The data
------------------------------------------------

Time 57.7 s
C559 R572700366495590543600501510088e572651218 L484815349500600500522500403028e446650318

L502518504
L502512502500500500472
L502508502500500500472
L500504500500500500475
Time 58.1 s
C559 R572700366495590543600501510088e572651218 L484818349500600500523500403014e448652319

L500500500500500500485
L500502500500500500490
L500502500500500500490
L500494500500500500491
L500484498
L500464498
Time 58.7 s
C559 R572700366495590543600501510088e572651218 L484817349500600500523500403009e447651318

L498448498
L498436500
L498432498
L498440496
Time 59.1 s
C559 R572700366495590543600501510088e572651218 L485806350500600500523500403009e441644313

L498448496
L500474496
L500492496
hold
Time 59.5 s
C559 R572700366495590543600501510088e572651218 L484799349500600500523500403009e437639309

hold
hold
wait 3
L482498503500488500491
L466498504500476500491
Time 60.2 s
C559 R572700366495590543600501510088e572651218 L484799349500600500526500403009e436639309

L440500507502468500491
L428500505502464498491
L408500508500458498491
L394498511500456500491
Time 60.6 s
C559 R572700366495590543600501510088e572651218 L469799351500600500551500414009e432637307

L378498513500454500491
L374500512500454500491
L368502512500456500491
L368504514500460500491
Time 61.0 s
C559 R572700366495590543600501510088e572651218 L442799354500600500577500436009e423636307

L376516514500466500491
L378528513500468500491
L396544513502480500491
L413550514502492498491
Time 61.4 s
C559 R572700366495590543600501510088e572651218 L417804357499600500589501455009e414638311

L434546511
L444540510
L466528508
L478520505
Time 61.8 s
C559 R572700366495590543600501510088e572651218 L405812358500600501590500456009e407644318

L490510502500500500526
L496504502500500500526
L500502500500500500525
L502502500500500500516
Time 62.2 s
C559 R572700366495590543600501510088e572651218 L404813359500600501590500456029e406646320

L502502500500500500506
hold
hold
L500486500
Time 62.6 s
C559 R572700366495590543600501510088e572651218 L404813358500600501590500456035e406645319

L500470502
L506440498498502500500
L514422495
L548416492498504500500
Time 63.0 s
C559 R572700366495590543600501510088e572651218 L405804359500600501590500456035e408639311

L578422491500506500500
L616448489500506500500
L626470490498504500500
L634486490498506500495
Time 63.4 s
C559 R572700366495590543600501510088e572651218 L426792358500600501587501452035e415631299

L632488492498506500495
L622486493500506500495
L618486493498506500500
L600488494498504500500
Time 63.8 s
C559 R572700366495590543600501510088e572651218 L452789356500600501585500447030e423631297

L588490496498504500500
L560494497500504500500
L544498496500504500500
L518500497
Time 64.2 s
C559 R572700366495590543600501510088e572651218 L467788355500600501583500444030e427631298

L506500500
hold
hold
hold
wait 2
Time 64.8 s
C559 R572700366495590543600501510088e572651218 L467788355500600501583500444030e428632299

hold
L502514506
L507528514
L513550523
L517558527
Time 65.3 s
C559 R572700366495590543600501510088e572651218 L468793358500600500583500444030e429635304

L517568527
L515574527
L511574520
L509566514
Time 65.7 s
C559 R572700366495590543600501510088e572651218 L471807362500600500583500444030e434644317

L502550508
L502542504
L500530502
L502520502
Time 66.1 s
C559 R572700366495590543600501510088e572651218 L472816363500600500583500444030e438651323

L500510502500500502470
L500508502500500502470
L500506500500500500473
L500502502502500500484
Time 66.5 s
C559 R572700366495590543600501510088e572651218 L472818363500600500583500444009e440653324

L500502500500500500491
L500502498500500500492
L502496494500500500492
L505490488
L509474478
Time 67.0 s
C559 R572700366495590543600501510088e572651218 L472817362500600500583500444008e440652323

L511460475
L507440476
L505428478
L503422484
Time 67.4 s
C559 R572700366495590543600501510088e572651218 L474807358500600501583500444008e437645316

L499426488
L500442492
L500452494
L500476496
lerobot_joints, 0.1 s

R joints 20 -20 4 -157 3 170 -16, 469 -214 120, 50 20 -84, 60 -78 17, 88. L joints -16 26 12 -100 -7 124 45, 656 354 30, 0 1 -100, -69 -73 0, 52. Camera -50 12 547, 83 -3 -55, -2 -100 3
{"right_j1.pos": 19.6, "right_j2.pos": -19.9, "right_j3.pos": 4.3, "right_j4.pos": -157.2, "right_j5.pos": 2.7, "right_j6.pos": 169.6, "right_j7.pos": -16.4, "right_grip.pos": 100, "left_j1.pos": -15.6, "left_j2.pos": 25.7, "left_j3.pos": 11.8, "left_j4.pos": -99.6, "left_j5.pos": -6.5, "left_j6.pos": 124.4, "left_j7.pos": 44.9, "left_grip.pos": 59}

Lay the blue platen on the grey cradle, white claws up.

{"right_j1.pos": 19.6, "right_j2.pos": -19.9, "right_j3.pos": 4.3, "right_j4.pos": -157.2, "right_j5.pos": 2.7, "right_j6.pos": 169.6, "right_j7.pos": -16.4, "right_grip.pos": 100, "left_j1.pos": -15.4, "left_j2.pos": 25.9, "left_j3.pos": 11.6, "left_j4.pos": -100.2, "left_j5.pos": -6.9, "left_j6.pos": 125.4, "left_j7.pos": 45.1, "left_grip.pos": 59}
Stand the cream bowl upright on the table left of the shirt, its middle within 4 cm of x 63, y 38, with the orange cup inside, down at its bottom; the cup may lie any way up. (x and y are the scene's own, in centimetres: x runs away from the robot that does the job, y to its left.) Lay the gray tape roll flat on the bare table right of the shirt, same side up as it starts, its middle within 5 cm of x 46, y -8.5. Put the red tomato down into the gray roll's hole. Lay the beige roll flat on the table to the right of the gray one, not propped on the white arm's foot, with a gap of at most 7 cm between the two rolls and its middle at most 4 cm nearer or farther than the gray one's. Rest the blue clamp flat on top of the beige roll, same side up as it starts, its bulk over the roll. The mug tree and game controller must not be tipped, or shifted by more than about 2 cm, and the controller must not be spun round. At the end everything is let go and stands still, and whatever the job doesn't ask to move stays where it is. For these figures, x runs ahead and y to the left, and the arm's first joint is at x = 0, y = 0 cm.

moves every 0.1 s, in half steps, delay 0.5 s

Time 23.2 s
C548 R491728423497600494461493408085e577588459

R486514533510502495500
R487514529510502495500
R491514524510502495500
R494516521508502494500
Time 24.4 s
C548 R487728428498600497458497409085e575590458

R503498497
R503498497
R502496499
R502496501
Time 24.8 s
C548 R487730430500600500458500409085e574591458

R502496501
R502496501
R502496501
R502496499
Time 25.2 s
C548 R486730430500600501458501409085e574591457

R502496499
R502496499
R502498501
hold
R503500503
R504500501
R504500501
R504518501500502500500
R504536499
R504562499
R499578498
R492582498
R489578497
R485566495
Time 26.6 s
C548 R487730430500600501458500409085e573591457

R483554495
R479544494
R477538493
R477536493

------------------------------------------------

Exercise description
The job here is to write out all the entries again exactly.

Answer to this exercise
Time 57.7 s
C559 R572700366495590543600501510088e572651218 L484815349500600500522500403028e446650318

L502518504
L502512502500500500472
L502508502500500500472
L500504500500500500475
Time 58.1 s
C559 R572700366495590543600501510088e572651218 L484818349500600500523500403014e448652319

L500500500500500500485
L500502500500500500490
L500502500500500500490
L500494500500500500491
L500484498
L500464498
Time 58.7 s
C559 R572700366495590543600501510088e572651218 L484817349500600500523500403009e447651318

L498448498
L498436500
L498432498
L498440496
Time 59.1 s
C559 R572700366495590543600501510088e572651218 L485806350500600500523500403009e441644313

L498448496
L500474496
L500492496
hold
Time 59.5 s
C559 R572700366495590543600501510088e572651218 L484799349500600500523500403009e437639309

hold
hold
wait 3
L482498503500488500491
L466498504500476500491
Time 60.2 s
C559 R572700366495590543600501510088e572651218 L484799349500600500526500403009e436639309

L440500507502468500491
L428500505502464498491
L408500508500458498491
L394498511500456500491
Time 60.6 s
C559 R572700366495590543600501510088e572651218 L469799351500600500551500414009e432637307

L378498513500454500491
L374500512500454500491
L368502512500456500491
L368504514500460500491
Time 61.0 s
C559 R572700366495590543600501510088e572651218 L442799354500600500577500436009e423636307

L376516514500466500491
L378528513500468500491
L396544513502480500491
L413550514502492498491
Time 61.4 s
C559 R572700366495590543600501510088e572651218 L417804357499600500589501455009e414638311

L434546511
L444540510
L466528508
L478520505
Time 61.8 s
C559 R572700366495590543600501510088e572651218 L405812358500600501590500456009e407644318

L490510502500500500526
L496504502500500500526
L500502500500500500525
L502502500500500500516
Time 62.2 s
C559 R572700366495590543600501510088e572651218 L404813359500600501590500456029e406646320

L502502500500500500506
hold
hold
L500486500
Time 62.6 s
C559 R572700366495590543600501510088e572651218 L404813358500600501590500456035e406645319

L500470502
L506440498498502500500
L514422495
L548416492498504500500
Time 63.0 s
C559 R572700366495590543600501510088e572651218 L405804359500600501590500456035e408639311

L578422491500506500500
L616448489500506500500
L626470490498504500500
L634486490498506500495
Time 63.4 s
C559 R572700366495590543600501510088e572651218 L426792358500600501587501452035e415631299

L632488492498506500495
L622486493500506500495
L618486493498506500500
L600488494498504500500
Time 63.8 s
C559 R572700366495590543600501510088e572651218 L452789356500600501585500447030e423631297

L588490496498504500500
L560494497500504500500
L544498496500504500500
L518500497
Time 64.2 s
C559 R572700366495590543600501510088e572651218 L467788355500600501583500444030e427631298

L506500500
hold
hold
hold
wait 2
Time 64.8 s
C559 R572700366495590543600501510088e572651218 L467788355500600501583500444030e428632299

hold
L502514506
L507528514
L513550523
L517558527
Time 65.3 s
C559 R572700366495590543600501510088e572651218 L468793358500600500583500444030e429635304

L517568527
L515574527
L511574520
L509566514
Time 65.7 s
C559 R572700366495590543600501510088e572651218 L471807362500600500583500444030e434644317

L502550508
L502542504
L500530502
L502520502
Time 66.1 s
C559 R572700366495590543600501510088e572651218 L472816363500600500583500444030e438651323

L500510502500500502470
L500508502500500502470
L500506500500500500473
L500502502502500500484
Time 66.5 s
C559 R572700366495590543600501510088e572651218 L472818363500600500583500444009e440653324

L500502500500500500491
L500502498500500500492
L502496494500500500492
L505490488
L509474478
Time 67.0 s
C559 R572700366495590543600501510088e572651218 L472817362500600500583500444008e440652323

L511460475
L507440476
L505428478
L503422484
Time 67.4 s
C559 R572700366495590543600501510088e572651218 L474807358500600501583500444008e437645316

L499426488
L500442492
L500452494
L500476496
lerobot_joints, 0.1 s

R joints 20 -20 4 -157 3 170 -16, 469 -214 120, 50 20 -84, 60 -78 17, 88. L joints -16 26 12 -100 -7 124 45, 656 354 30, 0 1 -100, -69 -73 0, 52. Camera -50 12 547, 83 -3 -55, -2 -100 3
{"right_j1.pos": 19.6, "right_j2.pos": -19.9, "right_j3.pos": 4.3, "right_j4.pos": -157.2, "right_j5.pos": 2.7, "right_j6.pos": 169.6, "right_j7.pos": -16.4, "right_grip.pos": 100, "left_j1.pos": -15.6, "left_j2.pos": 25.7, "left_j3.pos": 11.8, "left_j4.pos": -99.6, "left_j5.pos": -6.5, "left_j6.pos": 124.4, "left_j7.pos": 44.9, "left_grip.pos": 59}

Lay the blue platen on the grey cradle, white claws up.

{"right_j1.pos": 19.6, "right_j2.pos": -19.9, "right_j3.pos": 4.3, "right_j4.pos": -157.2, "right_j5.pos": 2.7, "right_j6.pos": 169.6, "right_j7.pos": -16.4, "right_grip.pos": 100, "left_j1.pos": -15.4, "left_j2.pos": 25.9, "left_j3.pos": 11.6, "left_j4.pos": -100.2, "left_j5.pos": -6.9, "left_j6.pos": 125.4, "left_j7.pos": 45.1, "left_grip.pos": 59}
Stand the cream bowl upright on the table left of the shirt, its middle within 4 cm of x 63, y 38, with the orange cup inside, down at its bottom; the cup may lie any way up. (x and y are the scene's own, in centimetres: x runs away from the robot that does the job, y to its left.) Lay the gray tape roll flat on the bare table right of the shirt, same side up as it starts, its middle within 5 cm of x 46, y -8.5. Put the red tomato down into the gray roll's hole. Lay the beige roll flat on the table to the right of the gray one, not propped on the white arm's foot, with a gap of at most 7 cm between the two rolls and its middle at most 4 cm nearer or farther than the gray one's. Rest the blue clamp flat on top of the beige roll, same side up as it starts, its bulk over the roll. The mug tree and game controller must not be tipped, or shifted by more than about 2 cm, and the controller must not be spun round. At the end everything is let go and stands still, and whatever the job doesn't ask to move stays where it is. For these figures, x runs ahead and y to the left, and the arm's first joint is at x = 0, y = 0 cm.

moves every 0.1 s, in half steps, delay 0.5 s

Time 23.2 s
C548 R491728423497600494461493408085e577588459

R486514533510502495500
R487514529510502495500
R491514524510502495500
R494516521508502494500
Time 24.4 s
C548 R487728428498600497458497409085e575590458

R503498497
R503498497
R502496499
R502496501
Time 24.8 s
C548 R487730430500600500458500409085e574591458

R502496501
R502496501
R502496501
R502496499
Time 25.2 s
C548 R486730430500600501458501409085e574591457

R502496499
R502496499
R502498501
hold
R503500503
R504500501
R504500501
R504518501500502500500
R504536499
R504562499
R499578498
R492582498
R489578497
R485566495
Time 26.6 s
C548 R487730430500600501458500409085e573591457

R483554495
R479544494
R477538493
R477536493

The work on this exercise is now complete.